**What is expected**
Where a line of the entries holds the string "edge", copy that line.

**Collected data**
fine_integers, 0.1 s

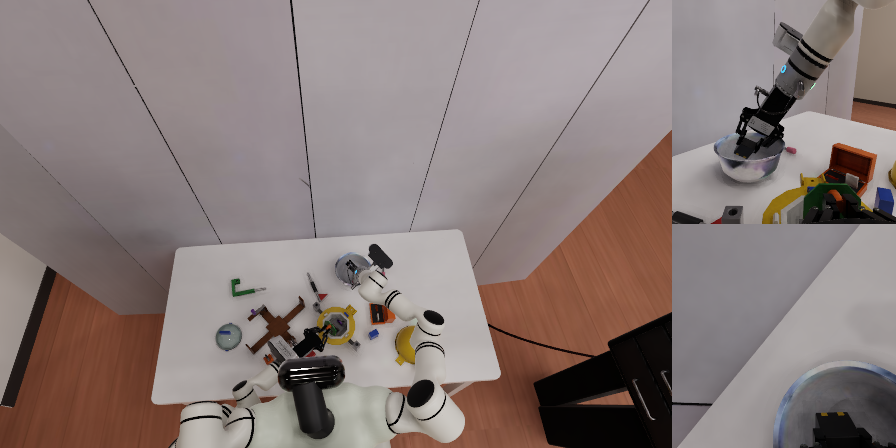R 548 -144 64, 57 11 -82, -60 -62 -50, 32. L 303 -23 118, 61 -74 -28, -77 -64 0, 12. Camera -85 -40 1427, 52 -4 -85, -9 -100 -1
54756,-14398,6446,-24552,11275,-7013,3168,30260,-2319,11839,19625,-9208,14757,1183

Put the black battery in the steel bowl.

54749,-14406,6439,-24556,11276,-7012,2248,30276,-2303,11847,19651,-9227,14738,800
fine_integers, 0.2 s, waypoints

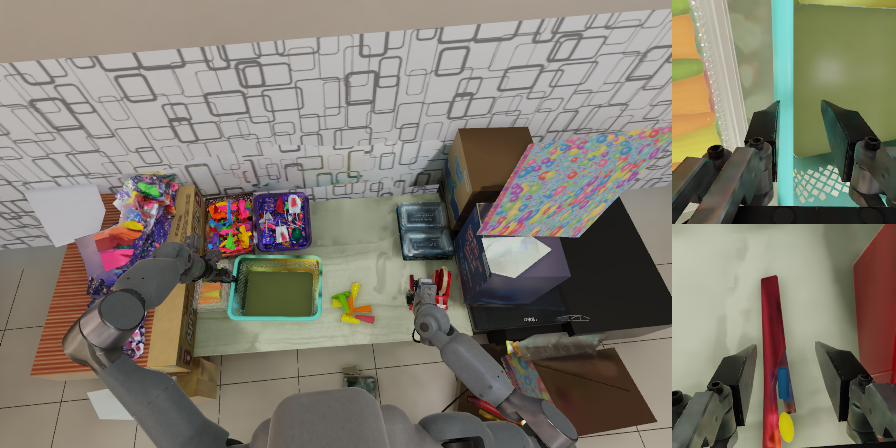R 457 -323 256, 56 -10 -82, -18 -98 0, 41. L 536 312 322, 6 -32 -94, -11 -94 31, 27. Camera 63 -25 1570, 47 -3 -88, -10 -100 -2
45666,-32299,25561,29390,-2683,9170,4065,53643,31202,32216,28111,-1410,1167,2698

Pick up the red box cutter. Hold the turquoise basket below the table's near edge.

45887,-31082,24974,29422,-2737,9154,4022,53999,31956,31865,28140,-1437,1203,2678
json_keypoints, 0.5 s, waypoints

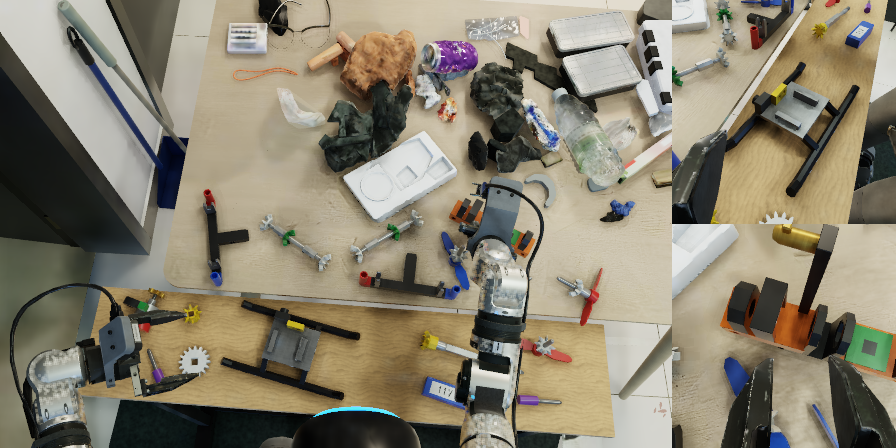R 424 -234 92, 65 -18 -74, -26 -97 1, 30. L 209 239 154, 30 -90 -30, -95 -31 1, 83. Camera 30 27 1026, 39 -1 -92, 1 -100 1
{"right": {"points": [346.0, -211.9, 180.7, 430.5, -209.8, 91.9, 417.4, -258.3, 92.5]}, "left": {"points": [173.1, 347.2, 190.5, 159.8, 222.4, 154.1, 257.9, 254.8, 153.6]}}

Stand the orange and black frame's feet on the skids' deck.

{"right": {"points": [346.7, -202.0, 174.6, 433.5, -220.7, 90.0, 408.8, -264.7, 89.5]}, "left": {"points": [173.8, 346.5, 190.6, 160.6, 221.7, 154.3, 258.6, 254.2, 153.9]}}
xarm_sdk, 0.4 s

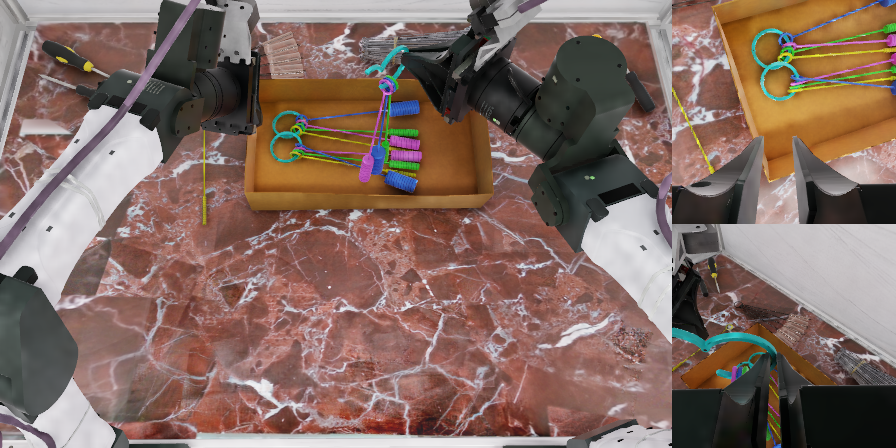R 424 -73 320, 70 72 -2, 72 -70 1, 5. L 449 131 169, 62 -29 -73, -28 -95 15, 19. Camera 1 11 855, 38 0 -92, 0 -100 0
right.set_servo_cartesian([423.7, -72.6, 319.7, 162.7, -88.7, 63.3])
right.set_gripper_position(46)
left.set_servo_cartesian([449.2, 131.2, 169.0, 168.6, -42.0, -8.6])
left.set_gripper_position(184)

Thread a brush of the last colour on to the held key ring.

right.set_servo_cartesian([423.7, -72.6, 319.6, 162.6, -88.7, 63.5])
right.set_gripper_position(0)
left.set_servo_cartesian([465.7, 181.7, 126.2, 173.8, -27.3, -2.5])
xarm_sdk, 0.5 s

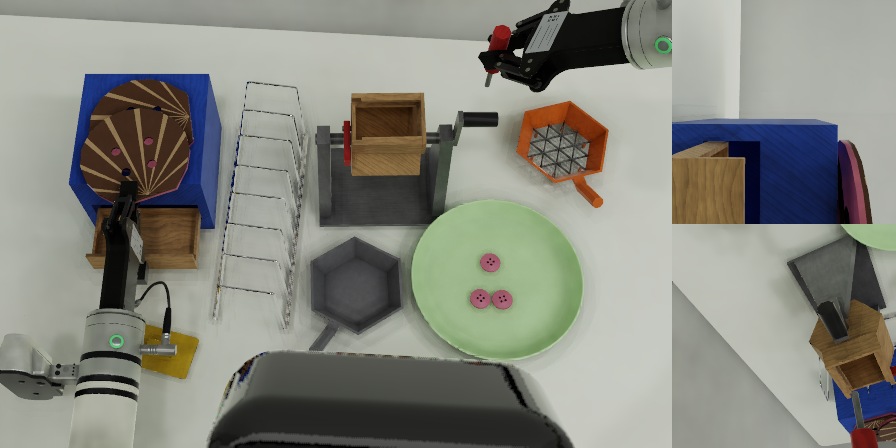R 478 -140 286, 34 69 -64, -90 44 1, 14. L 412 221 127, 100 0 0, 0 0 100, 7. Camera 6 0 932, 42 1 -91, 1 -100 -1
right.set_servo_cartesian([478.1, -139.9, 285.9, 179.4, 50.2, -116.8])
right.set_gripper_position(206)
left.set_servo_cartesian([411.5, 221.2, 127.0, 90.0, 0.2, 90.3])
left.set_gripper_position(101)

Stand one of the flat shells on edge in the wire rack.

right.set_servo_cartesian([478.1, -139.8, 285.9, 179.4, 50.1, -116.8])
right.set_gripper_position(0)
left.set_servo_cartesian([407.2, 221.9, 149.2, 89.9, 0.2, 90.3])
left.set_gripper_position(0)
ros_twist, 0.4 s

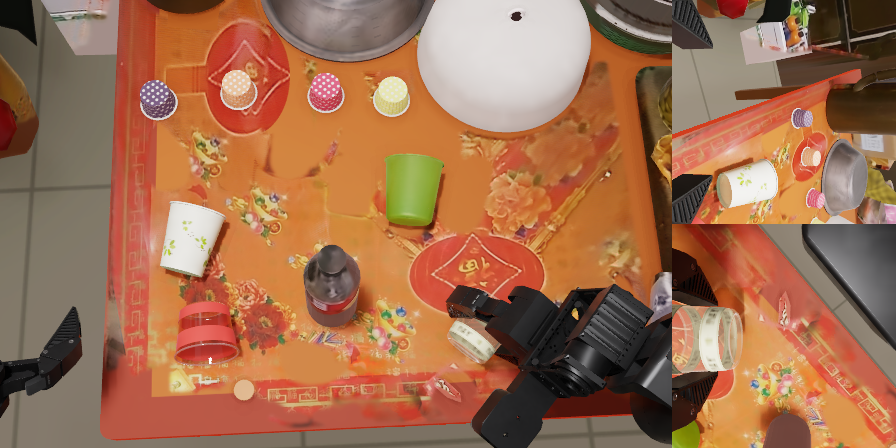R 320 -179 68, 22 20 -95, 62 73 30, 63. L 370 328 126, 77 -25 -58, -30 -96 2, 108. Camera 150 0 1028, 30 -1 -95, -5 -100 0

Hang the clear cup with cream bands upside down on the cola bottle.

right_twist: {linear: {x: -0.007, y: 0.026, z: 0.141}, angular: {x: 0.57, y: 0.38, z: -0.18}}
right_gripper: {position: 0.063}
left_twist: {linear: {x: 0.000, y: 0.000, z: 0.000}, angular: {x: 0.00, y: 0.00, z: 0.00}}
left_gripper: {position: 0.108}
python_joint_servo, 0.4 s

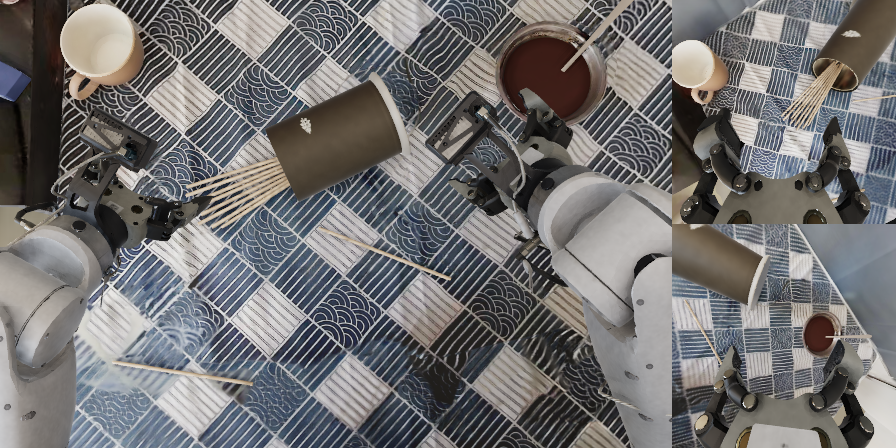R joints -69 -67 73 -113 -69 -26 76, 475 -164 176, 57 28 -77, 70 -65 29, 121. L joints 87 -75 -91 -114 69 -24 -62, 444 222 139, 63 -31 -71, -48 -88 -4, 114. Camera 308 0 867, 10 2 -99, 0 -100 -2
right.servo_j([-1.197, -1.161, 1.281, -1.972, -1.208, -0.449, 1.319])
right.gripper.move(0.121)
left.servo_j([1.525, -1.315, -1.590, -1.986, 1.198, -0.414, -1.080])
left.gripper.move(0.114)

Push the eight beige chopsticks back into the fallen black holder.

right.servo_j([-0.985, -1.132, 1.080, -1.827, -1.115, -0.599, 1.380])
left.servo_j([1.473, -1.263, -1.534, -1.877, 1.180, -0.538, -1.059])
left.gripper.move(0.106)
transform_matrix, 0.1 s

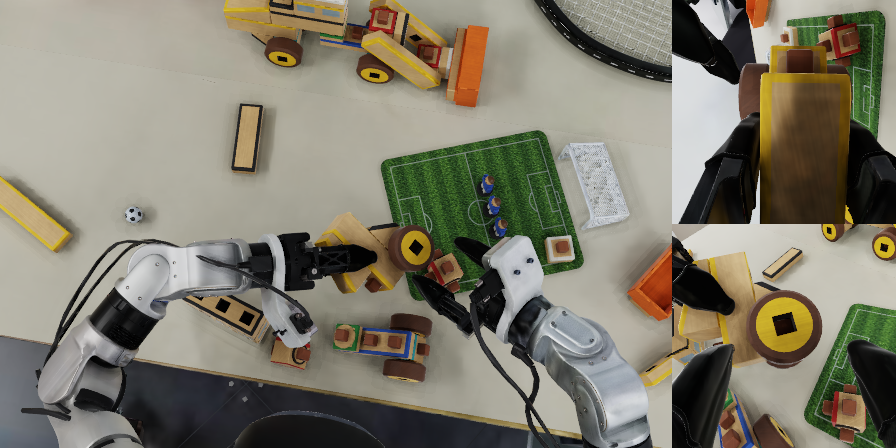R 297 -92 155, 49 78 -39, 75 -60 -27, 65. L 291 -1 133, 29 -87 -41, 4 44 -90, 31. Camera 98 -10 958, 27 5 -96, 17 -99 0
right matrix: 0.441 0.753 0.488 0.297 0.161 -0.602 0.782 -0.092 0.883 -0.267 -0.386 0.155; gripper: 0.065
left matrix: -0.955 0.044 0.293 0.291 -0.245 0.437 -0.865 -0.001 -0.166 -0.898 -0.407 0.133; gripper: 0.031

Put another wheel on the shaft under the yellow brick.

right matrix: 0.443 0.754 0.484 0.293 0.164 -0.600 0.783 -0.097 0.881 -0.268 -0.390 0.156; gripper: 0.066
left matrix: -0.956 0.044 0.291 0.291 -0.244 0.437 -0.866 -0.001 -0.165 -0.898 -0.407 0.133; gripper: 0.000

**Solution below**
Pick up the red box cutter. Hold the turquoise basket below the table's near edge.
Stand one of the flat shells on edge in the wire rack.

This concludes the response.